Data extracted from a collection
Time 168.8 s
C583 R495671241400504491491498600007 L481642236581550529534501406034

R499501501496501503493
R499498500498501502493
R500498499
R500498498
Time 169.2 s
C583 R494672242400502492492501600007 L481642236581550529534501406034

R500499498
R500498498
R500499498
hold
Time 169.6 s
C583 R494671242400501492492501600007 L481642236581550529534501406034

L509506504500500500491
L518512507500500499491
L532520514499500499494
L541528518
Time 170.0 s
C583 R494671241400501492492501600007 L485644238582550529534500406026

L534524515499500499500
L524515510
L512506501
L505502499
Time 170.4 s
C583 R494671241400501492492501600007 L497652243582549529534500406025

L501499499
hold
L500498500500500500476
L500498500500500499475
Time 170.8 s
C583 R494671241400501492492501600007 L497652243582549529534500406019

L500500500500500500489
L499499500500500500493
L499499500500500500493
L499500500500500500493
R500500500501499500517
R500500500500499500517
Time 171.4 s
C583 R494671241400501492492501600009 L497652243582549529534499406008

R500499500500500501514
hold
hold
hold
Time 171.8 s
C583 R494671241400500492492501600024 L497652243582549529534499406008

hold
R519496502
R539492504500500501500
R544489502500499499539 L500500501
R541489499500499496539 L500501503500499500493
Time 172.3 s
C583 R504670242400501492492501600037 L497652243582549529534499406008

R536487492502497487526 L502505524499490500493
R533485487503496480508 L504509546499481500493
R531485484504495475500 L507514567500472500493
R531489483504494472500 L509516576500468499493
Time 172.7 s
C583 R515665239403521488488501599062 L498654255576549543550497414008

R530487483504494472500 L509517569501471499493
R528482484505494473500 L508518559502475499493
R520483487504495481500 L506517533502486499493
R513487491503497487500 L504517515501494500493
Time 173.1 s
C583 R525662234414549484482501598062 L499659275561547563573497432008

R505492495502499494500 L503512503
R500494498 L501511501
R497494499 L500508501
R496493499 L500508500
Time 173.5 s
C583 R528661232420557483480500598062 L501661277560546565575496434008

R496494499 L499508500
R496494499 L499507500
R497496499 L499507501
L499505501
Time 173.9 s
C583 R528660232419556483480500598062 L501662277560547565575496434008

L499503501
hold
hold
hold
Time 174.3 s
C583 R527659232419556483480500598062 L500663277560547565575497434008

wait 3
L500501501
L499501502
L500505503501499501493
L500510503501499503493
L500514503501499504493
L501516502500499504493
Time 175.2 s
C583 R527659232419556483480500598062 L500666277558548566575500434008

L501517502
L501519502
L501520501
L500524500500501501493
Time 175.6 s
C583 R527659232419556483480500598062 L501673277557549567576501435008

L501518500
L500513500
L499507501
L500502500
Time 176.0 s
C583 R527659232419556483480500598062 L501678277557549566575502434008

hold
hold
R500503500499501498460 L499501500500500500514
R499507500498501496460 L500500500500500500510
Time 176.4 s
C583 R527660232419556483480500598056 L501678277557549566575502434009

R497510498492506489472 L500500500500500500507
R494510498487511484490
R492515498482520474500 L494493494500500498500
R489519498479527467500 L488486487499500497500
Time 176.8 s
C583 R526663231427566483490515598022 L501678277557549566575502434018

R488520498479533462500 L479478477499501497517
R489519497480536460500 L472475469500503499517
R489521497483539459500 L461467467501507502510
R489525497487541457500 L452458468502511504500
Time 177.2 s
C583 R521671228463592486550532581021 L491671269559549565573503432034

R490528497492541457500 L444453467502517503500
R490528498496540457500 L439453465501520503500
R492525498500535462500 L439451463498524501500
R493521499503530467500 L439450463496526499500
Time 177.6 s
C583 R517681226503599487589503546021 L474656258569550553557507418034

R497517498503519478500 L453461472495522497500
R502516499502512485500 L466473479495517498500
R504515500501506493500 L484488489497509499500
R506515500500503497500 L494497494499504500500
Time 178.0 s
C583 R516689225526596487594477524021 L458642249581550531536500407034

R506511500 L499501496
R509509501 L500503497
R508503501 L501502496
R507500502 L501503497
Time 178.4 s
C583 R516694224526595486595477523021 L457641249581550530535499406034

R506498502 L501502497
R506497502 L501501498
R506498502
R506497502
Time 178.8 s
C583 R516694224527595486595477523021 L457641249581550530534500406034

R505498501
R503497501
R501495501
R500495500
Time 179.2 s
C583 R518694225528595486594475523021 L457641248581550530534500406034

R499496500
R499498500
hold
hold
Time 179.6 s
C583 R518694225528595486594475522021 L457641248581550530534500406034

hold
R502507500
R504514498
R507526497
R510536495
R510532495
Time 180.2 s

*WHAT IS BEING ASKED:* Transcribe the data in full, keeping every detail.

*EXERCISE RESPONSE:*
Time 168.8 s
C583 R495671241400504491491498600007 L481642236581550529534501406034

R499501501496501503493
R499498500498501502493
R500498499
R500498498
Time 169.2 s
C583 R494672242400502492492501600007 L481642236581550529534501406034

R500499498
R500498498
R500499498
hold
Time 169.6 s
C583 R494671242400501492492501600007 L481642236581550529534501406034

L509506504500500500491
L518512507500500499491
L532520514499500499494
L541528518
Time 170.0 s
C583 R494671241400501492492501600007 L485644238582550529534500406026

L534524515499500499500
L524515510
L512506501
L505502499
Time 170.4 s
C583 R494671241400501492492501600007 L497652243582549529534500406025

L501499499
hold
L500498500500500500476
L500498500500500499475
Time 170.8 s
C583 R494671241400501492492501600007 L497652243582549529534500406019

L500500500500500500489
L499499500500500500493
L499499500500500500493
L499500500500500500493
R500500500501499500517
R500500500500499500517
Time 171.4 s
C583 R494671241400501492492501600009 L497652243582549529534499406008

R500499500500500501514
hold
hold
hold
Time 171.8 s
C583 R494671241400500492492501600024 L497652243582549529534499406008

hold
R519496502
R539492504500500501500
R544489502500499499539 L500500501
R541489499500499496539 L500501503500499500493
Time 172.3 s
C583 R504670242400501492492501600037 L497652243582549529534499406008

R536487492502497487526 L502505524499490500493
R533485487503496480508 L504509546499481500493
R531485484504495475500 L507514567500472500493
R531489483504494472500 L509516576500468499493
Time 172.7 s
C583 R515665239403521488488501599062 L498654255576549543550497414008

R530487483504494472500 L509517569501471499493
R528482484505494473500 L508518559502475499493
R520483487504495481500 L506517533502486499493
R513487491503497487500 L504517515501494500493
Time 173.1 s
C583 R525662234414549484482501598062 L499659275561547563573497432008

R505492495502499494500 L503512503
R500494498 L501511501
R497494499 L500508501
R496493499 L500508500
Time 173.5 s
C583 R528661232420557483480500598062 L501661277560546565575496434008

R496494499 L499508500
R496494499 L499507500
R497496499 L499507501
L499505501
Time 173.9 s
C583 R528660232419556483480500598062 L501662277560547565575496434008

L499503501
hold
hold
hold
Time 174.3 s
C583 R527659232419556483480500598062 L500663277560547565575497434008

wait 3
L500501501
L499501502
L500505503501499501493
L500510503501499503493
L500514503501499504493
L501516502500499504493
Time 175.2 s
C583 R527659232419556483480500598062 L500666277558548566575500434008

L501517502
L501519502
L501520501
L500524500500501501493
Time 175.6 s
C583 R527659232419556483480500598062 L501673277557549567576501435008

L501518500
L500513500
L499507501
L500502500
Time 176.0 s
C583 R527659232419556483480500598062 L501678277557549566575502434008

hold
hold
R500503500499501498460 L499501500500500500514
R499507500498501496460 L500500500500500500510
Time 176.4 s
C583 R527660232419556483480500598056 L501678277557549566575502434009

R497510498492506489472 L500500500500500500507
R494510498487511484490
R492515498482520474500 L494493494500500498500
R489519498479527467500 L488486487499500497500
Time 176.8 s
C583 R526663231427566483490515598022 L501678277557549566575502434018

R488520498479533462500 L479478477499501497517
R489519497480536460500 L472475469500503499517
R489521497483539459500 L461467467501507502510
R489525497487541457500 L452458468502511504500
Time 177.2 s
C583 R521671228463592486550532581021 L491671269559549565573503432034

R490528497492541457500 L444453467502517503500
R490528498496540457500 L439453465501520503500
R492525498500535462500 L439451463498524501500
R493521499503530467500 L439450463496526499500
Time 177.6 s
C583 R517681226503599487589503546021 L474656258569550553557507418034

R497517498503519478500 L453461472495522497500
R502516499502512485500 L466473479495517498500
R504515500501506493500 L484488489497509499500
R506515500500503497500 L494497494499504500500
Time 178.0 s
C583 R516689225526596487594477524021 L458642249581550531536500407034

R506511500 L499501496
R509509501 L500503497
R508503501 L501502496
R507500502 L501503497
Time 178.4 s
C583 R516694224526595486595477523021 L457641249581550530535499406034

R506498502 L501502497
R506497502 L501501498
R506498502
R506497502
Time 178.8 s
C583 R516694224527595486595477523021 L457641249581550530534500406034

R505498501
R503497501
R501495501
R500495500
Time 179.2 s
C583 R518694225528595486594475523021 L457641248581550530534500406034

R499496500
R499498500
hold
hold
Time 179.6 s
C583 R518694225528595486594475522021 L457641248581550530534500406034

hold
R502507500
R504514498
R507526497
R510536495
R510532495
Time 180.2 s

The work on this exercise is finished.